As per the guidelines mentioned by the CBA in its corporate governance structure, company is initiating thorough measures to oversee the management and the performance of the business. However, in relation to the issues company dealing with, corruption and dishonesty, its quite clear that the books are getting properly audited and the governing bodies such as ASIC, ACCC, AUSTRAC are keeping proper eye and insight about the company’s transactional activities and provision of sufficient resources to the auditors and enforcing authorities to carry out the investigations whenever necessary. The Bank is moreover focused to provide the customers and the communities with both financial and operational well-being. Because it is the customer who makes the rapport of the company, and hence is the question of sustainability.

Company’s stated values are:

  1. Integrity: Committing to what is right.
  2. Accountability: Being responsible enough.
  3. Collaboration: Working with and by the team.
  4. Excellence: Giving it all
  5. Service: Complying to help and work for the people and the community.

Opinionated Conclusion:

In my opinion, the company needs a big cultural transformation, according to Banking Royal Commission, CBA and other big four banks which lack customer-centric environment because they are more focused in upgradation of banking computer systems than prioritizing customers’ requirements.

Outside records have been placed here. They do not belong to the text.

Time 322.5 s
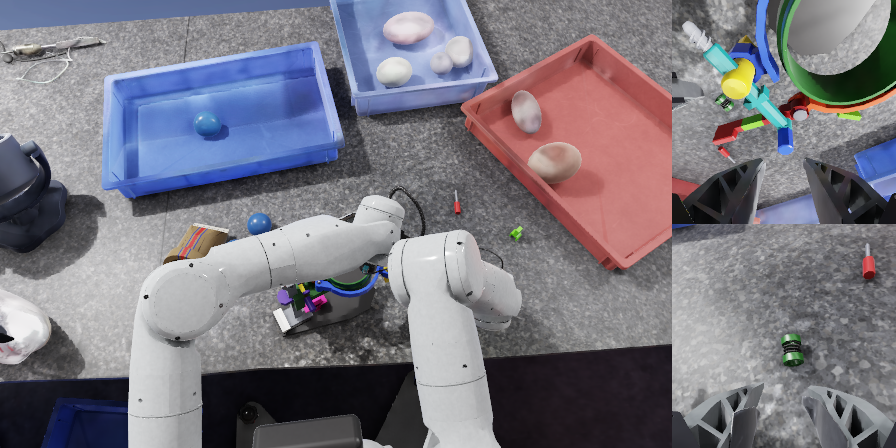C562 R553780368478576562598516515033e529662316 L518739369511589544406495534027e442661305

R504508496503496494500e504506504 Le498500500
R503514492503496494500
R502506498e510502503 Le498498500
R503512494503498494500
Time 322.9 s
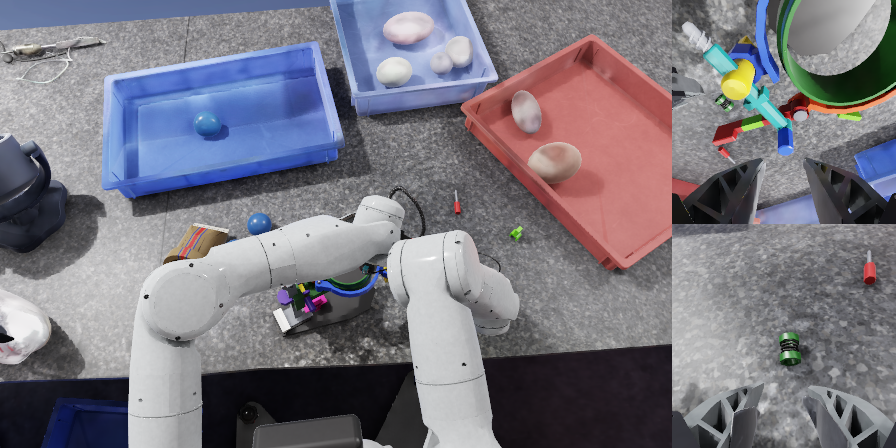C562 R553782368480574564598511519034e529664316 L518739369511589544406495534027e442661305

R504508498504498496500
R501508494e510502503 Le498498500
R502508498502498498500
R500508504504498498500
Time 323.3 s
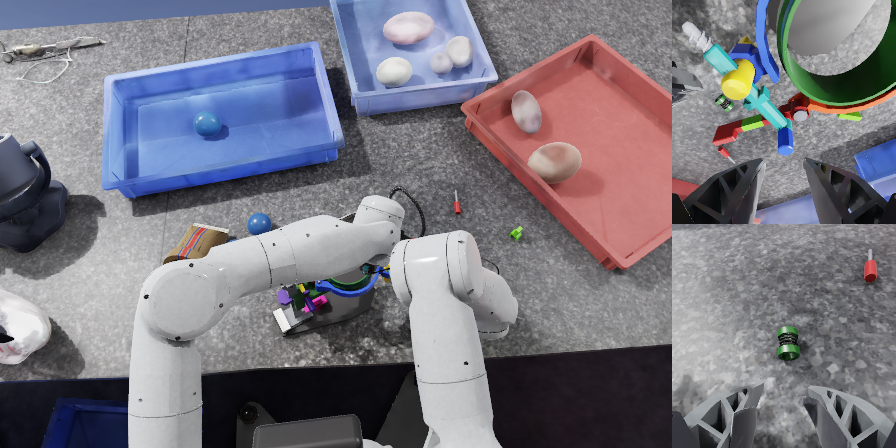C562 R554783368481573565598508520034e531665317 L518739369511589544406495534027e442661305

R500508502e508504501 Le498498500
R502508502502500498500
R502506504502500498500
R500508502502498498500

Also, with my understanding through the research, cultural change is the big challenge. One of the articles also states, Strict consequence management, policies are needed for the big change. Because banks are for customers, and upgradation to customer centricity and maintaining ethics should be the most important value that is required to be embedded in the governance structure. A very good article from Australian Financial Review suggests the same in accordance to banks and their values. The question still is the same, “Are the customer important?”